Untuk menunjuk pada makna “membaca” al-Quran menggunakan dua kosa kata, yaitu qa-ra-a dan ta-lâ.
Para linguist membedakan kedua makna tersebut pada objek materi yang dibaca, qa-ra-a digunakan untuk membaca apa saja yang ada dalam fenomena kehidupan ini, sedangkan kata ta-lâ hanya digunakan untuk membaca kitab suci, termasuk al-Quran.
Itulah di Indonesia ini untuk menyebut lomba membaca kitab kuning dinamakan musâbaqatu Qiâratil-kutub, dan untuk lomba membaca alQuran dengan Musâbaqatu tilâwail-qurân.
Dalam suatu riwayat disebutkan, Rasul Saw memerintahkan para sahabat untuk membaca al-Quran seperti Ibn Mas’ud (sahabat kecil) membaca al-Quran.
Para sahabat besar bertanya; “Mengapa ya Rasul, bukankah kami yang lebih pantas ditiru, kami lebih tua dibanding Ibnu Mas’ud”, rasul menjawab; “Bacaan Ibnu Mas’ud itu seperti bacaannya Malaikat Jibril ketika mewahyukan kepada saya”.
Sayang kita hidup pada zaman sekarang sehingga tidak (?) bisa mendengarkan secara langsung suaranya Ibnu Mas’ud.
Jangan pesimis sedulur, sewaktu penulis diajar pak Abdullah Ghazali di al-Islam Honggowongso dulu, beliau pernah berkata di depan kelas, bahwa besuk pada saat teknologi mencapai kemajuan ada tiga yang akan terjadi;
pertama, ada bayi tabung; kedua, manusia bisa menginjakkan kaki di rembulan; dan ketiga, kita bisa medengar suara orang yang telah meninggal.
Nomor satu dan dua sudah terbukti, tinggal yang ketiga, pada saatnya nanti kita akan mendengarkan suara orang-orang yang telah meninggal, temasuk suaranya Ibnu Mas’ud ketika membaca al-Quran, karena pada hakekatnya suara itu tidak hilang, namun berpindah tempat dari satu lokasi kelokasi yang lain.

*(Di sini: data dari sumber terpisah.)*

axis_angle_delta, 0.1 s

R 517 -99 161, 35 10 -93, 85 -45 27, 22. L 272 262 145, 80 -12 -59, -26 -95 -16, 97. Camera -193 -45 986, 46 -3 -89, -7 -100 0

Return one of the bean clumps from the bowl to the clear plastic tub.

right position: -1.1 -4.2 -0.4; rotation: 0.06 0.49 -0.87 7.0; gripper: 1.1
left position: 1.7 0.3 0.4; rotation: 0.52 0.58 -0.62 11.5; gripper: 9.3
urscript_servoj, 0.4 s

Membaca al-Quran itu bagi orang seusia kitasebenarnya sulit(?), karena budaya kita kecil bukan membaca al-Quran, melainkan nonton wayang kulit, ketoprak di Sriwedari atau melihat cembrengan di Pabrik Gula Colomadu atau lihat sekaten, tidak ada te-pe-a al-Quran apalagi tahfidz al-Quran.

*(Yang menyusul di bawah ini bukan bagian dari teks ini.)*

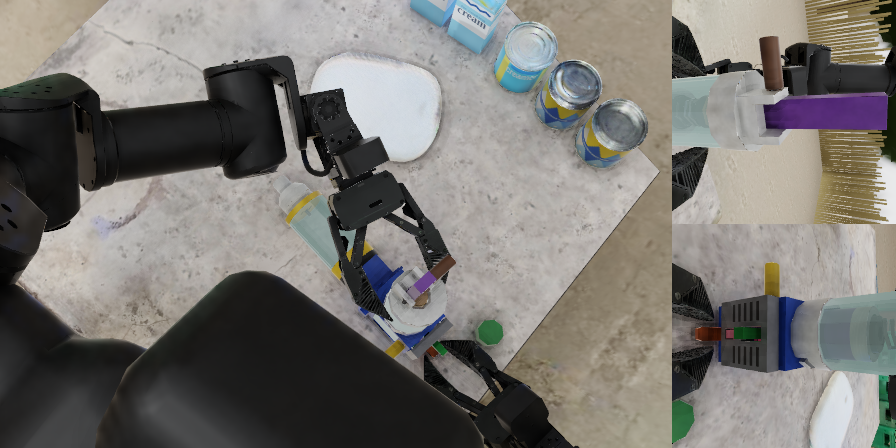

Bersyukurlah kita yang selain nonton wayang juga bisa membaca al-Quran, berterima kasihlah kepada guru-guru kita yang mengenal-kan huruf hijaiyah, memahamkan kita tentang ayat-ayat al-Quran, sebut pak Makmuri, pak Dusomat, pak kyai Musthofa, pak Rasyid, pak Ya’qub, pak Umar Irsyadi dan ibu Marfu’ah, dan yang lainnya.

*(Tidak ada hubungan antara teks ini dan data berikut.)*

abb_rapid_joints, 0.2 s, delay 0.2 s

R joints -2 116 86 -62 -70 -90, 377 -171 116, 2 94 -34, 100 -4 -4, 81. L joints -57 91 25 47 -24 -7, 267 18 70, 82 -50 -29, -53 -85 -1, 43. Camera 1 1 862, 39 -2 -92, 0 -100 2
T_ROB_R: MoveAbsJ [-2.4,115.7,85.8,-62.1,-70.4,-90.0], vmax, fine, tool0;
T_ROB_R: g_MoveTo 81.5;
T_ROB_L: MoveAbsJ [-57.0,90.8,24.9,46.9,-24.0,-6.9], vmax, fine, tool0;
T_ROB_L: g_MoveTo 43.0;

Alhamdulillah, dengan kedisiplinan yang kuat serta didukung oleh kesabaran mas Munawar dalam menata jadwal, hari ini kita khataman al-Quran entah yang keberapa kalinya, yang jelas biasanya khatam, kali ini khataman.
Apa yang kita lakukan pada saat khataman alQuran? minta kepada Allah Swt apa yang kita suka, Allah akan mengabulkan permohonan kita, karena barakahnya membaca al-Quran.
Minta itu gampang, tapi memilih apa yang diminta itu sesuatu yang sulit.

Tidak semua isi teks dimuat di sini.